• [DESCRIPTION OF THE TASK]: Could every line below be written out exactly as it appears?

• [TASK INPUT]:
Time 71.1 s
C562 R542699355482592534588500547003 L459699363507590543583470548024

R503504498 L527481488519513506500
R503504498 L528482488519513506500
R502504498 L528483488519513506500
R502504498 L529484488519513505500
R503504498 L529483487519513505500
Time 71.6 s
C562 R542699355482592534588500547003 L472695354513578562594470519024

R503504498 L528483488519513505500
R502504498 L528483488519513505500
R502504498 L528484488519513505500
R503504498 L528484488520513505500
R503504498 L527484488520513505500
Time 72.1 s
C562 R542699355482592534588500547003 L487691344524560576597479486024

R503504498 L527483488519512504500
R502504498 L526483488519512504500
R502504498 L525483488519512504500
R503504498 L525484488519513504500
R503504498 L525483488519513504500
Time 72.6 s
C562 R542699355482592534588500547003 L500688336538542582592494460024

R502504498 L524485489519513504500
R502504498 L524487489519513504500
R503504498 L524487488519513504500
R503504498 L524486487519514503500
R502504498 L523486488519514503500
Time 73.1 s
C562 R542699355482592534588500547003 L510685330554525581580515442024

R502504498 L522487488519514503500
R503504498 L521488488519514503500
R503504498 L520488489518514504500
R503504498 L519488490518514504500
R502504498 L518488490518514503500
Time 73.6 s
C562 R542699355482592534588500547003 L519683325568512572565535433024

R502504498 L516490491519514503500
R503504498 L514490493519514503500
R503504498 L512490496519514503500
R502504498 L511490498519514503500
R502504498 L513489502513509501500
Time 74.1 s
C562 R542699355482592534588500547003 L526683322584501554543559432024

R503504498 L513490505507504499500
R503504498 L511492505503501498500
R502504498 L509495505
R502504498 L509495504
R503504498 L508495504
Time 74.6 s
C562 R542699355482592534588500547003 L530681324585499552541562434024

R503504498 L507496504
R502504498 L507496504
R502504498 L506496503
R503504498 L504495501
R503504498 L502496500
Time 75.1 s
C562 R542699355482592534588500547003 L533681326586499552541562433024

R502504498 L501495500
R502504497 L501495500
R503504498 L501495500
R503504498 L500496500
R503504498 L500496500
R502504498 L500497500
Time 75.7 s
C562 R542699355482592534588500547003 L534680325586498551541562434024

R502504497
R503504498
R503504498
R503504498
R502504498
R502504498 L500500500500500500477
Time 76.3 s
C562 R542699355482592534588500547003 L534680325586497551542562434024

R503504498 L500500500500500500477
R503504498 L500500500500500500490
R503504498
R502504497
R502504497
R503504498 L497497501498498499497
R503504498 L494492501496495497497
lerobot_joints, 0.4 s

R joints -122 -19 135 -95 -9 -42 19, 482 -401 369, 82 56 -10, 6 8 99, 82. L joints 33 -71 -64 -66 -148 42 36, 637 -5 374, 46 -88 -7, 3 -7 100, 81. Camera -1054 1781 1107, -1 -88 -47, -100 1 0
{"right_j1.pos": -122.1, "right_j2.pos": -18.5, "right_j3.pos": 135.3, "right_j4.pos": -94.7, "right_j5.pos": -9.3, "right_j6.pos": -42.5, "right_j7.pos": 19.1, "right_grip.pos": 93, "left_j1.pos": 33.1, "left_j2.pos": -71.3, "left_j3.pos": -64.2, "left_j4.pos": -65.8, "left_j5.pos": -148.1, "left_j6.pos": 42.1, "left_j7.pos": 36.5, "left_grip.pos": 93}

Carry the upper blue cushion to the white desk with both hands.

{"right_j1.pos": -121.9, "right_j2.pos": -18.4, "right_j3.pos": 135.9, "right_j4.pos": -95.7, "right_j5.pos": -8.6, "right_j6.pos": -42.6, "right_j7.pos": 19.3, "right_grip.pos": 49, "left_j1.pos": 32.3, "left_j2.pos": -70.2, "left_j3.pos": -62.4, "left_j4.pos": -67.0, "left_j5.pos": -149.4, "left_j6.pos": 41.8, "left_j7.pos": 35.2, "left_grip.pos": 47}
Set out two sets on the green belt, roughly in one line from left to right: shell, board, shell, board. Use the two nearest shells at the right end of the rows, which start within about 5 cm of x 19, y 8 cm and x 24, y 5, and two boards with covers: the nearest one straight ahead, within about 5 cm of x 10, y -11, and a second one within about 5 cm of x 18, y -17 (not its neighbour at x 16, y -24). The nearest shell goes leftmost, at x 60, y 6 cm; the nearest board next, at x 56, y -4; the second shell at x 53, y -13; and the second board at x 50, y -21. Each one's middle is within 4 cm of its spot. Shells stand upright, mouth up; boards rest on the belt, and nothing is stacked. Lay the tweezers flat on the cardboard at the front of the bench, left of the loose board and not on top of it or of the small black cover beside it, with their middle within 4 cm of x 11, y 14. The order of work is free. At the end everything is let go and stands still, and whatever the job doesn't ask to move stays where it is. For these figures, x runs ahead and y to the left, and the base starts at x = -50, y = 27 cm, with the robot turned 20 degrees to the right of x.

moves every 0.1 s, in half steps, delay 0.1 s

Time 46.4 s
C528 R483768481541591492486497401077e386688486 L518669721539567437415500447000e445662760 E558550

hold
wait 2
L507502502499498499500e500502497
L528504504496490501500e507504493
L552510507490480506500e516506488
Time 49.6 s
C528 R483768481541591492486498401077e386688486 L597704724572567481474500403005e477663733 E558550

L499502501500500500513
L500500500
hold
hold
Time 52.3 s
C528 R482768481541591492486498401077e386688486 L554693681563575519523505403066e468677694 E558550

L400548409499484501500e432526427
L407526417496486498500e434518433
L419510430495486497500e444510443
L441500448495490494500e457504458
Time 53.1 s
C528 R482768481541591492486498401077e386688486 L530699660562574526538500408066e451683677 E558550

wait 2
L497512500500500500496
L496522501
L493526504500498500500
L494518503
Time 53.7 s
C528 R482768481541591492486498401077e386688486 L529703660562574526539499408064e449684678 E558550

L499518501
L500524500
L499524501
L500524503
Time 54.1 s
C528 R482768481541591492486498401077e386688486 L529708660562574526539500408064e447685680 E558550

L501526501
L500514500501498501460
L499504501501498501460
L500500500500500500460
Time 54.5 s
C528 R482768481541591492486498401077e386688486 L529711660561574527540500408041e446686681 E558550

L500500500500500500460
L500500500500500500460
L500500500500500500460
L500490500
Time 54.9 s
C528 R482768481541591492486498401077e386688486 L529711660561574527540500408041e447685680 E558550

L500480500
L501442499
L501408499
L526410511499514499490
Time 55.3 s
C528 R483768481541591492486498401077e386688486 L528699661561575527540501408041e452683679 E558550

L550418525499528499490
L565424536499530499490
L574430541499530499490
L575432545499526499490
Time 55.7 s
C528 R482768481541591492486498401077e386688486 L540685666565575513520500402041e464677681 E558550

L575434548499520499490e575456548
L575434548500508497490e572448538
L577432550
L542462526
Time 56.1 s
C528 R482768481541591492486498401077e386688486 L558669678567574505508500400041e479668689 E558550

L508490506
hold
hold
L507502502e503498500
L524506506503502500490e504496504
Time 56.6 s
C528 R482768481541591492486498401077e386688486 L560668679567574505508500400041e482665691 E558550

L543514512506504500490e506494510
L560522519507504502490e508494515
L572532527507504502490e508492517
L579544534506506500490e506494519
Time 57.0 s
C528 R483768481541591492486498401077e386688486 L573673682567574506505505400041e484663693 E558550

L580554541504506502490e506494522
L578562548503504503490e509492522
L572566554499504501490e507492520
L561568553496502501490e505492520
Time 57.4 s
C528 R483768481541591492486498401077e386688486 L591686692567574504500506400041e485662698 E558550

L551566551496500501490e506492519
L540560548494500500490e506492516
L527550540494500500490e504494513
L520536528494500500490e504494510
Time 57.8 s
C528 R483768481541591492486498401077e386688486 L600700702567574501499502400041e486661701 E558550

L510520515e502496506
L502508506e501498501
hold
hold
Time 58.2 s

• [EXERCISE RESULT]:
Time 71.1 s
C562 R542699355482592534588500547003 L459699363507590543583470548024

R503504498 L527481488519513506500
R503504498 L528482488519513506500
R502504498 L528483488519513506500
R502504498 L529484488519513505500
R503504498 L529483487519513505500
Time 71.6 s
C562 R542699355482592534588500547003 L472695354513578562594470519024

R503504498 L528483488519513505500
R502504498 L528483488519513505500
R502504498 L528484488519513505500
R503504498 L528484488520513505500
R503504498 L527484488520513505500
Time 72.1 s
C562 R542699355482592534588500547003 L487691344524560576597479486024

R503504498 L527483488519512504500
R502504498 L526483488519512504500
R502504498 L525483488519512504500
R503504498 L525484488519513504500
R503504498 L525483488519513504500
Time 72.6 s
C562 R542699355482592534588500547003 L500688336538542582592494460024

R502504498 L524485489519513504500
R502504498 L524487489519513504500
R503504498 L524487488519513504500
R503504498 L524486487519514503500
R502504498 L523486488519514503500
Time 73.1 s
C562 R542699355482592534588500547003 L510685330554525581580515442024

R502504498 L522487488519514503500
R503504498 L521488488519514503500
R503504498 L520488489518514504500
R503504498 L519488490518514504500
R502504498 L518488490518514503500
Time 73.6 s
C562 R542699355482592534588500547003 L519683325568512572565535433024

R502504498 L516490491519514503500
R503504498 L514490493519514503500
R503504498 L512490496519514503500
R502504498 L511490498519514503500
R502504498 L513489502513509501500
Time 74.1 s
C562 R542699355482592534588500547003 L526683322584501554543559432024

R503504498 L513490505507504499500
R503504498 L511492505503501498500
R502504498 L509495505
R502504498 L509495504
R503504498 L508495504
Time 74.6 s
C562 R542699355482592534588500547003 L530681324585499552541562434024

R503504498 L507496504
R502504498 L507496504
R502504498 L506496503
R503504498 L504495501
R503504498 L502496500
Time 75.1 s
C562 R542699355482592534588500547003 L533681326586499552541562433024

R502504498 L501495500
R502504497 L501495500
R503504498 L501495500
R503504498 L500496500
R503504498 L500496500
R502504498 L500497500
Time 75.7 s
C562 R542699355482592534588500547003 L534680325586498551541562434024

R502504497
R503504498
R503504498
R503504498
R502504498
R502504498 L500500500500500500477
Time 76.3 s
C562 R542699355482592534588500547003 L534680325586497551542562434024

R503504498 L500500500500500500477
R503504498 L500500500500500500490
R503504498
R502504497
R502504497
R503504498 L497497501498498499497
R503504498 L494492501496495497497
lerobot_joints, 0.4 s

R joints -122 -19 135 -95 -9 -42 19, 482 -401 369, 82 56 -10, 6 8 99, 82. L joints 33 -71 -64 -66 -148 42 36, 637 -5 374, 46 -88 -7, 3 -7 100, 81. Camera -1054 1781 1107, -1 -88 -47, -100 1 0
{"right_j1.pos": -122.1, "right_j2.pos": -18.5, "right_j3.pos": 135.3, "right_j4.pos": -94.7, "right_j5.pos": -9.3, "right_j6.pos": -42.5, "right_j7.pos": 19.1, "right_grip.pos": 93, "left_j1.pos": 33.1, "left_j2.pos": -71.3, "left_j3.pos": -64.2, "left_j4.pos": -65.8, "left_j5.pos": -148.1, "left_j6.pos": 42.1, "left_j7.pos": 36.5, "left_grip.pos": 93}

Carry the upper blue cushion to the white desk with both hands.

{"right_j1.pos": -121.9, "right_j2.pos": -18.4, "right_j3.pos": 135.9, "right_j4.pos": -95.7, "right_j5.pos": -8.6, "right_j6.pos": -42.6, "right_j7.pos": 19.3, "right_grip.pos": 49, "left_j1.pos": 32.3, "left_j2.pos": -70.2, "left_j3.pos": -62.4, "left_j4.pos": -67.0, "left_j5.pos": -149.4, "left_j6.pos": 41.8, "left_j7.pos": 35.2, "left_grip.pos": 47}
Set out two sets on the green belt, roughly in one line from left to right: shell, board, shell, board. Use the two nearest shells at the right end of the rows, which start within about 5 cm of x 19, y 8 cm and x 24, y 5, and two boards with covers: the nearest one straight ahead, within about 5 cm of x 10, y -11, and a second one within about 5 cm of x 18, y -17 (not its neighbour at x 16, y -24). The nearest shell goes leftmost, at x 60, y 6 cm; the nearest board next, at x 56, y -4; the second shell at x 53, y -13; and the second board at x 50, y -21. Each one's middle is within 4 cm of its spot. Shells stand upright, mouth up; boards rest on the belt, and nothing is stacked. Lay the tweezers flat on the cardboard at the front of the bench, left of the loose board and not on top of it or of the small black cover beside it, with their middle within 4 cm of x 11, y 14. The order of work is free. At the end everything is let go and stands still, and whatever the job doesn't ask to move stays where it is. For these figures, x runs ahead and y to the left, and the base starts at x = -50, y = 27 cm, with the robot turned 20 degrees to the right of x.

moves every 0.1 s, in half steps, delay 0.1 s

Time 46.4 s
C528 R483768481541591492486497401077e386688486 L518669721539567437415500447000e445662760 E558550

hold
wait 2
L507502502499498499500e500502497
L528504504496490501500e507504493
L552510507490480506500e516506488
Time 49.6 s
C528 R483768481541591492486498401077e386688486 L597704724572567481474500403005e477663733 E558550

L499502501500500500513
L500500500
hold
hold
Time 52.3 s
C528 R482768481541591492486498401077e386688486 L554693681563575519523505403066e468677694 E558550

L400548409499484501500e432526427
L407526417496486498500e434518433
L419510430495486497500e444510443
L441500448495490494500e457504458
Time 53.1 s
C528 R482768481541591492486498401077e386688486 L530699660562574526538500408066e451683677 E558550

wait 2
L497512500500500500496
L496522501
L493526504500498500500
L494518503
Time 53.7 s
C528 R482768481541591492486498401077e386688486 L529703660562574526539499408064e449684678 E558550

L499518501
L500524500
L499524501
L500524503
Time 54.1 s
C528 R482768481541591492486498401077e386688486 L529708660562574526539500408064e447685680 E558550

L501526501
L500514500501498501460
L499504501501498501460
L500500500500500500460
Time 54.5 s
C528 R482768481541591492486498401077e386688486 L529711660561574527540500408041e446686681 E558550

L500500500500500500460
L500500500500500500460
L500500500500500500460
L500490500
Time 54.9 s
C528 R482768481541591492486498401077e386688486 L529711660561574527540500408041e447685680 E558550

L500480500
L501442499
L501408499
L526410511499514499490
Time 55.3 s
C528 R483768481541591492486498401077e386688486 L528699661561575527540501408041e452683679 E558550

L550418525499528499490
L565424536499530499490
L574430541499530499490
L575432545499526499490
Time 55.7 s
C528 R482768481541591492486498401077e386688486 L540685666565575513520500402041e464677681 E558550

L575434548499520499490e575456548
L575434548500508497490e572448538
L577432550
L542462526
Time 56.1 s
C528 R482768481541591492486498401077e386688486 L558669678567574505508500400041e479668689 E558550

L508490506
hold
hold
L507502502e503498500
L524506506503502500490e504496504
Time 56.6 s
C528 R482768481541591492486498401077e386688486 L560668679567574505508500400041e482665691 E558550

L543514512506504500490e506494510
L560522519507504502490e508494515
L572532527507504502490e508492517
L579544534506506500490e506494519
Time 57.0 s
C528 R483768481541591492486498401077e386688486 L573673682567574506505505400041e484663693 E558550

L580554541504506502490e506494522
L578562548503504503490e509492522
L572566554499504501490e507492520
L561568553496502501490e505492520
Time 57.4 s
C528 R483768481541591492486498401077e386688486 L591686692567574504500506400041e485662698 E558550

L551566551496500501490e506492519
L540560548494500500490e506492516
L527550540494500500490e504494513
L520536528494500500490e504494510
Time 57.8 s
C528 R483768481541591492486498401077e386688486 L600700702567574501499502400041e486661701 E558550

L510520515e502496506
L502508506e501498501
hold
hold
Time 58.2 s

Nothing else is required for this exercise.